Summarizing Categorical Data

class date

September 2, 2022

Code
library(tidyverse)
library(infer)
data(gss)

ggplot(gss, aes(x = partyid, 
                fill = college)) +
    geom_bar(position = "dodge")

Code
ggplot(gss, aes(x = partyid, 
                fill = college)) +
    geom_bar(position = "fill") +
    labs(y = "proportion")

Question 1

Which of the following is FALSE regarding a contingency table?
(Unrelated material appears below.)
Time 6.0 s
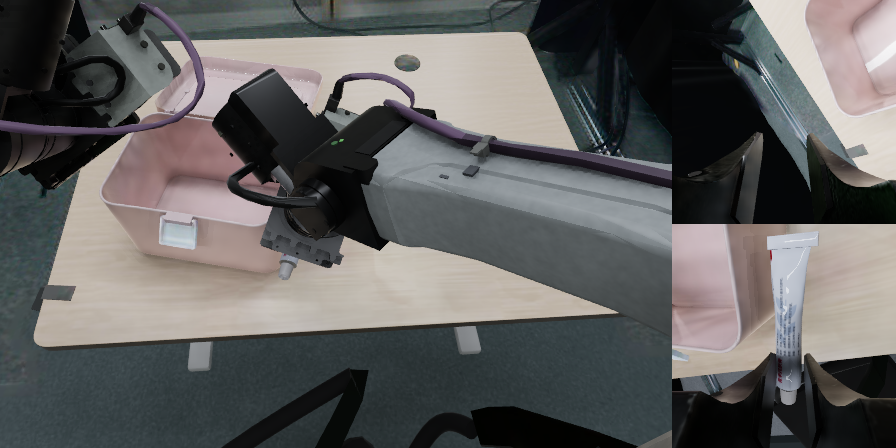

( ) It has the levels of one variable along the top of the columns and the levels of a second variable down the left side of the rows. ( ) It displays the counts that occur in every combination of levels of two categorical variables. ( ) They are used to summarize the information found in a data frame. (X) They are interchangable with a data frame.

Question 2

The following questions deal with data from the General Social Survey that takes a representative sample of Americans and asks them a range of questions about their opinions and lifestyle. One of the questions asked about whether they had a college degree or not. The other asked the political party that they identify with: dem (democrat), ind (independent), rep (republican), or other.

Question 2.1

What was the most frequently cited party that respondents identified with?

( ) dem (X) ind ( ) rep ( ) other ( ) no degree ( ) degree

Question 2.2

True or False: most of the survey respondents had a college degree.

( ) True (X) False

Question 3

The same data can be re-expressed as a normalized stacked bar chart.

Which of the following statements is True?

  1. This plot shows a weak association between party id and whether or not someone has a college degree. ( ) This plot shows absolutely no association between party id and whether or not someone has a college degree. ( ) This plot shows a very strong association between party id and whether or not someone has a college degree.